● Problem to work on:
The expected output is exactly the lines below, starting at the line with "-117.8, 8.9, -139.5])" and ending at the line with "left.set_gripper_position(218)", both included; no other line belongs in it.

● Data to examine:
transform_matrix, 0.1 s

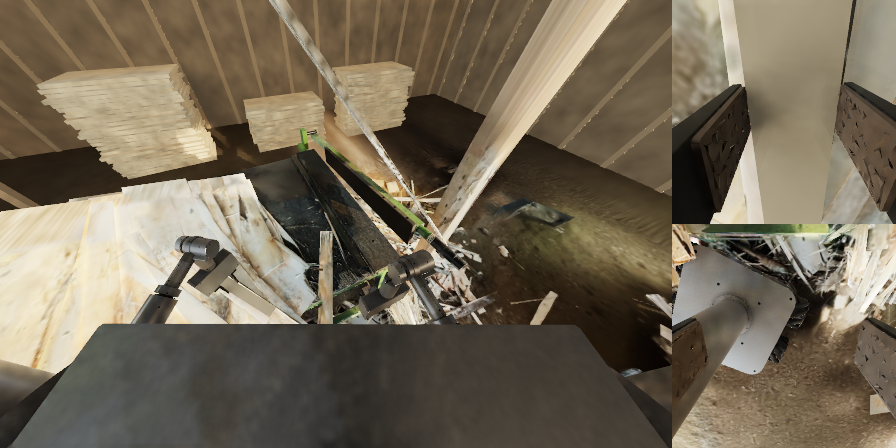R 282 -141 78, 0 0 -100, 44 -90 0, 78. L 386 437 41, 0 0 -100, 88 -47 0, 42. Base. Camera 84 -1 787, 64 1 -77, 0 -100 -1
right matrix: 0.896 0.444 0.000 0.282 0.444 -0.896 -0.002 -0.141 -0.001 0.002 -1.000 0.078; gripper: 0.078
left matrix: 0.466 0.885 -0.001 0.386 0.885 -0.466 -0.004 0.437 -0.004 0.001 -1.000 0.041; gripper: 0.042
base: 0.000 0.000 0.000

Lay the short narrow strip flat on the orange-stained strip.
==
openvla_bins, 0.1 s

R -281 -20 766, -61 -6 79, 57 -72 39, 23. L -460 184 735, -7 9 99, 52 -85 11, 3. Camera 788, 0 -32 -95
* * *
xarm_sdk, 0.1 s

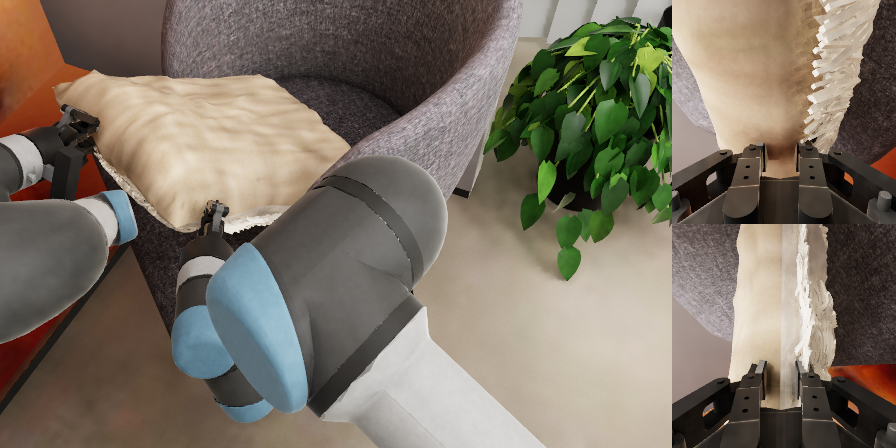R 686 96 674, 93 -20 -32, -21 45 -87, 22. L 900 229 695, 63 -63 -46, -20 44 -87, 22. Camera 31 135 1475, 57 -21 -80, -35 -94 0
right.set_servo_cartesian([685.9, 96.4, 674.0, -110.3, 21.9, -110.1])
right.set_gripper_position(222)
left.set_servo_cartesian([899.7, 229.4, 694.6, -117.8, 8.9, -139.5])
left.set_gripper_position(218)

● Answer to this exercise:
left.set_servo_cartesian([899.7, 229.4, 694.6, -117.8, 8.9, -139.5])
left.set_gripper_position(218)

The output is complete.